Diálogo con la herencia romana

En total 40 obras, casi todas realizadas en mármol, han sido instaladas al aire libre en el inmenso y otrora mercado de la antigua Roma

El escultor uruguayo Pablo Atchugarry abre este fin de semana en Roma una importante retrospectiva de sus imponentes obras en el sugestivo espacio arqueológico del Mercado de Trajano, en un diálogo libre con dos mil años de arte. ‘Es seguramente la exposición más importante que he realizado en mi vida y me siento honrado', confesó el consagrado artista uruguayo, de 65 años, quien reside en Italia.

En total 40 obras, casi todas realizadas en mármol de Carrara, también en bronce y mármol rosado de Portugal, instaladas al aire libre en el inmenso y otrora mercado de la antigua Roma, con vista al foro imperial y al majestuoso Coliseo, se funden con el paisaje, los nichos, las columnas y formas del fascinante complejo arquitectónico histórico. ‘Aquí hay mármoles que han pasado a ser eternos por la belleza que desvelan. Mármoles eternos en los que parece inspirarse Pablo Atchugarry, cuyas imágenes surgen de líneas esenciales en las que basta un elemento mínimo, un pequeño fragmento, una alusión, un pliegue, para traer a la memoria un peplo griego o una toga romana', explica Claudio Parisi, director de Bienes Culturales de Roma.

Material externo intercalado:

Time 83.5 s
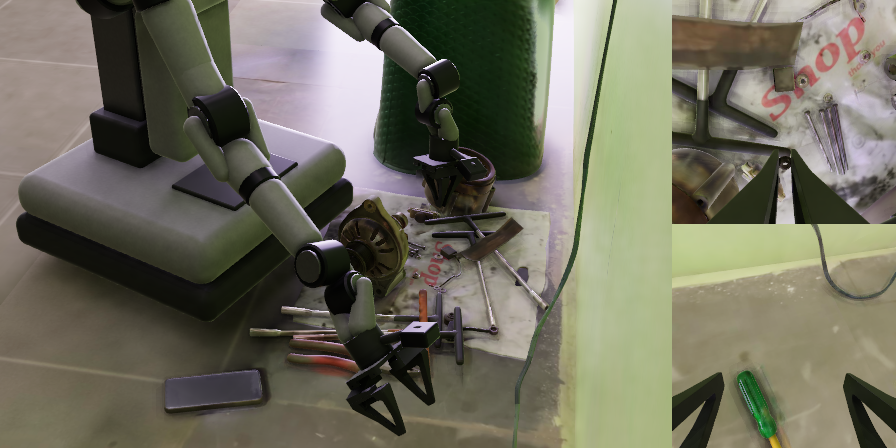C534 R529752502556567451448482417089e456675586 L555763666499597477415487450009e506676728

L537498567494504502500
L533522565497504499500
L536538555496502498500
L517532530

El artista vive desde hace 32 años en Lecco, en el norte de Italia. Sus obras valen desde 18 mil dólares hasta 1 millón, y expone 10 esculturas monumentales, realizadas en bloques inmensos de mármol blanco, cuya elegancia y ligereza entronca con las esculturas renacentistas de Miguel Ángel y el barroco de Bernini, para llegar a las líneas esenciales de nuestros días. ‘El amor de Pablo Archugarray por la experimentación y el arte escultórico viene de lejos: detrás han quedado varias décadas de pruebas, reajustes y revisiones, así como un excepcional proceso de investigación', explicó Silvya Irrázabal, secretaria cultural del Instituto Italo Latinoamericano, entre las impulsoras de la exposición y gran conocedora del artista.

Bajo el lema ‘Pablo Atchugarry, Ciudad Eterna, mármoles eternos', permanecerán expuestas hasta el 7 de febrero de 2016 esculturas como ‘Gran ángel' (2006), ‘Pomona' (1994), o ‘Cariátide' (2006). Sus formas abstractas, contorsiones y luces resultan tan bellas y armoniosas, por sus líneas verticales, como las columnas y los vestigios de los templos romanos que rodean los cuatro pisos circulares de aquel que ha sido considerado el primer centro comercial de la historia.

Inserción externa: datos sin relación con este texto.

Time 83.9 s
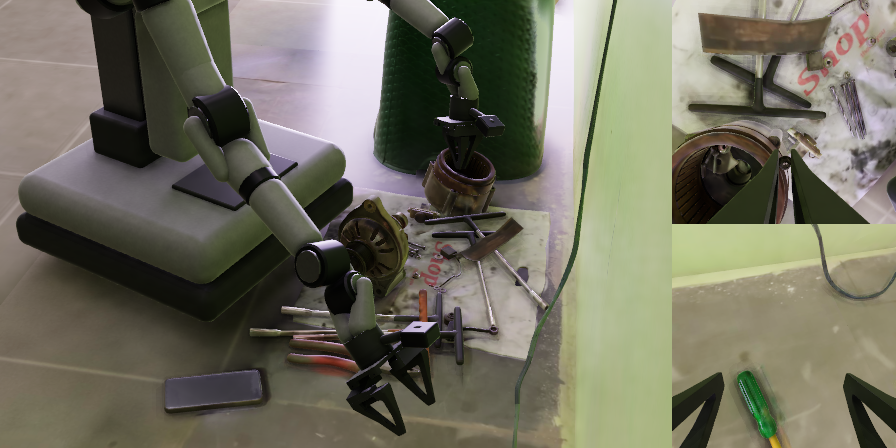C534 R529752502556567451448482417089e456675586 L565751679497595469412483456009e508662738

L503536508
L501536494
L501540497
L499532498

Dividido entre Europa y América, Atchugarry presenta también sus esculturas más recientes, varias de ellas en bronce, entre ellas una Cariátide de color verde pálido, la cual se mezcla con los atardeceres romanos, los colores de los cielos y los ladrillos envejecidos.

El escultor, que en 2002 recibió en Italia el prestigioso premio Michelangelo por su carrera artística, creó también una obra especial para el pabellón de Uruguay en la Exposición Universal de Milán 2015, dedicada a la alimentación del planeta. Con el título ‘La vida después de la vida', la pieza de 5 metros, fue tallada en madera de olivo de 800 años de antigüedad. ‘Es un gran maestro que ha sabido conciliar mano y pensamiento y transformar ambos en obras de arte que nutren la eternidad creativa', escribió Irrazábal.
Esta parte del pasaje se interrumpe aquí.